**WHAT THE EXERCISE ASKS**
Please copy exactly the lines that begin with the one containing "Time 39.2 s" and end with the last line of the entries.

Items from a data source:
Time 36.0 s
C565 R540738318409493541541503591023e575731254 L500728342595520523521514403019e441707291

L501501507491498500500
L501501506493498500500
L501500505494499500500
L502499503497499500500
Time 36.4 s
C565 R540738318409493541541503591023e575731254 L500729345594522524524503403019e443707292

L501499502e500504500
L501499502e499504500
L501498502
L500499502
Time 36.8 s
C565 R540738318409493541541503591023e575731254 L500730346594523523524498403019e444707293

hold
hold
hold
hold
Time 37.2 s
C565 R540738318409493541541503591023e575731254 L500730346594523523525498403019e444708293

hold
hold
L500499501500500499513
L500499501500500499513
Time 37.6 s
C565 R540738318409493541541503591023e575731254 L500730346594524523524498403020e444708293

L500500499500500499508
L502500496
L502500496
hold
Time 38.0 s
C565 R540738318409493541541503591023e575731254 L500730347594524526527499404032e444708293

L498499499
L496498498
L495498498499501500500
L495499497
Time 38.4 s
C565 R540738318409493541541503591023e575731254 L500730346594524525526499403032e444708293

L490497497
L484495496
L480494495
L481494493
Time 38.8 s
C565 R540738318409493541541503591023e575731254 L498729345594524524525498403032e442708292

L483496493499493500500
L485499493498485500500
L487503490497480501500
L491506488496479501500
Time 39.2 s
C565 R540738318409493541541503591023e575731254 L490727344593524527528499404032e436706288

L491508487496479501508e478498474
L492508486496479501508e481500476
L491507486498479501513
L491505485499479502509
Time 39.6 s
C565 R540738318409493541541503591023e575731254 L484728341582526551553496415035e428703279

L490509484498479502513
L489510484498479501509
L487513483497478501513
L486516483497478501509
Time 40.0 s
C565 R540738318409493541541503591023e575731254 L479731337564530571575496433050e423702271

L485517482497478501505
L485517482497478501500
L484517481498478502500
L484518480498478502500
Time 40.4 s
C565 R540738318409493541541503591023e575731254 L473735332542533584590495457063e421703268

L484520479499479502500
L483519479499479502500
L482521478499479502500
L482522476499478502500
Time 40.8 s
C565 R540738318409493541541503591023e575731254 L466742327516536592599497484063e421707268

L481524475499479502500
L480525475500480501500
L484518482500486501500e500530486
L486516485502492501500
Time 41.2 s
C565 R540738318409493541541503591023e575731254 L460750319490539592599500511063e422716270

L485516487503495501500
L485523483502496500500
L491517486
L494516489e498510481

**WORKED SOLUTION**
Time 39.2 s
C565 R540738318409493541541503591023e575731254 L490727344593524527528499404032e436706288

L491508487496479501508e478498474
L492508486496479501508e481500476
L491507486498479501513
L491505485499479502509
Time 39.6 s
C565 R540738318409493541541503591023e575731254 L484728341582526551553496415035e428703279

L490509484498479502513
L489510484498479501509
L487513483497478501513
L486516483497478501509
Time 40.0 s
C565 R540738318409493541541503591023e575731254 L479731337564530571575496433050e423702271

L485517482497478501505
L485517482497478501500
L484517481498478502500
L484518480498478502500
Time 40.4 s
C565 R540738318409493541541503591023e575731254 L473735332542533584590495457063e421703268

L484520479499479502500
L483519479499479502500
L482521478499479502500
L482522476499478502500
Time 40.8 s
C565 R540738318409493541541503591023e575731254 L466742327516536592599497484063e421707268

L481524475499479502500
L480525475500480501500
L484518482500486501500e500530486
L486516485502492501500
Time 41.2 s
C565 R540738318409493541541503591023e575731254 L460750319490539592599500511063e422716270

L485516487503495501500
L485523483502496500500
L491517486
L494516489e498510481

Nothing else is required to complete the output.